Re: Displaying accumulated autovacuum cost

From: Alvaro Herrera <alvherre(at)commandprompt(dot)com>
To: Greg Smith <greg(at)2ndquadrant(dot)com>
Cc: Pg Hackers <pgsql-hackers(at)postgresql(dot)org>
Subject: Re: Displaying accumulated autovacuum cost
Date: 2011-11-25 16:39:31
Message-ID: 1322237900-sup-5096@alvh.no-ip.org
Views: Raw Message | Whole Thread | Download mbox | Resend email
Thread:
Lists: pgsql-hackers


Excerpts from Greg Smith's message of mié nov 16 04:37:43 -0300 2011:
> On 10/05/2011 03:02 AM, Greg Smith wrote:
> > Presumably you meant to ask if this makes sense to show when cost
> > accounting isn't enabled, because the code doesn't do that right now.
> > No cost accounting, no buffer usage/write rate data as this was
> > submitted.
>
> This is done in the attached update.

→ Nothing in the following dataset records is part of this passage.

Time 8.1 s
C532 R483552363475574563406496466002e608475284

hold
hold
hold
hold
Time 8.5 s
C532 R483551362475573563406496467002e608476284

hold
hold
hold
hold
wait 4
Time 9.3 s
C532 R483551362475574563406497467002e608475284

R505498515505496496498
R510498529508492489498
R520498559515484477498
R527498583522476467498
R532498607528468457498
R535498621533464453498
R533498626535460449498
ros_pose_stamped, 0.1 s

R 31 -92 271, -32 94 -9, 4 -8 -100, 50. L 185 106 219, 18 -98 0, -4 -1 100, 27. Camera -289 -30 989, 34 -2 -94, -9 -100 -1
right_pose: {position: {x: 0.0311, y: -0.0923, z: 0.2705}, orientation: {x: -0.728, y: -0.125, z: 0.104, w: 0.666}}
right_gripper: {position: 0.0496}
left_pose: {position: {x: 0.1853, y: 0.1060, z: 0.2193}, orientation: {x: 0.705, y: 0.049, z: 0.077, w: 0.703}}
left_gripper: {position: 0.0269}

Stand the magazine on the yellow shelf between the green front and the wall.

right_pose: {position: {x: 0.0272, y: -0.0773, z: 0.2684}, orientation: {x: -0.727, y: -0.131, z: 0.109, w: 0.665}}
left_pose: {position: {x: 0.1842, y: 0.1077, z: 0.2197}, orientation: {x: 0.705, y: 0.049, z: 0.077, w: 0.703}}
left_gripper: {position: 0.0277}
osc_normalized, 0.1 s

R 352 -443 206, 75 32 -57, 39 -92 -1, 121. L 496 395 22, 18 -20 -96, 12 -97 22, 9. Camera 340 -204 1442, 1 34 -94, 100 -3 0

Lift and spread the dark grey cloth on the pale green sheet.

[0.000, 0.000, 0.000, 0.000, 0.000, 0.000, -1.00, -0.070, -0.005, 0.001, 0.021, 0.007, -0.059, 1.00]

I just made the page accounting
> happen all the time, regardless of whether the costs were being
> accumulated. Added a read rate too, which is how fast reads happened
> from the OS cache to shared_buffers. Simple test case generates a 600MB
> pgbench_accounts database and wipes out enough to take a while to clean
> up; it needs log_autovacuum_min_duration = 0 and then:
>
> $ createdb pgbench
> $ pgbench -i -s 10 pgbench
> $ psql -d pgbench -c "delete from pgbench_accounts where aid<200000"
>
> LOG: automatic vacuum of table "pgbench.public.pgbench_accounts": index
> scans: 1
> pages: 0 removed, 16394 remain
> tuples: 199999 removed, 640011 remain
> buffer usage: 13742 hits, 2708 misses, 1058 dirtied
> avg read rate: 3.067 MiB/s, avg write rate: 1.198 MiB/s
> system usage: CPU 0.05s/0.61u sec elapsed 6.89 sec

I was about to commit this when I noticed that the avg values may not be
all that representative of reality after all; consider that it's
computed across the whole duration of the vacuuming operation, including
the index scans ... it'd be possibly useful to keep separate timings for
the heap scan (which is likely to use I/O more quickly) from index
scans. That way you can tune for the max, not a possibly misleading
average. That's a much larger change though, so I'm not going to get
into it.

Does anybody else think this would be worthwhile? If so we can stick it
into the TODO with an "easy" tag for someone to tackle -- seems like a
useful first project.

One funny thing in the test I did was that the buffer count might add to
a much larger amount than total disk pages:

LOG: automatic vacuum of table "alvherre.public.foo": index scans: 4
pages: 0 removed, 8850 remain
tuples: 666668 removed, 1333332 remain
buffer usage: 14675 hits, 33857 misses, 20274 dirtied
avg read rate: 2.823 MiB/s, avg write rate: 1.690 MiB/s
system usage: CPU 1.26s/8.08u sec elapsed 93.69 sec

The table and index:

alvherre=# select relname, relpages from pg_class where relname like 'foo%';
relname | relpages
---------+----------
foo | 8850
foo_idx | 5487
(2 filas)

My guess is that this is roughly counting three heap scans plus the four
index scans mentioned in the log report (there were so many because I
reduced maintenance_work_mem to its 1 MB minimum):

alvherre=# select 5487 * 4 + 8850 * 3;
?column?
----------
48498
(1 fila)

alvherre=# select 14675 + 33857;
?column?
----------
48532
(1 fila)

My test case was

create table foo (a int);
insert into foo select * from generate_series (1, 2000000);
create index foo_idx on foo (a);
delete from foo where a % 6 in (1,2);

I then checkpointed before autovac had the chance to process the table,
just to see a higher number of pages dirtied. Note how the number of
pages dirtied is also much higher the total number of existing pages!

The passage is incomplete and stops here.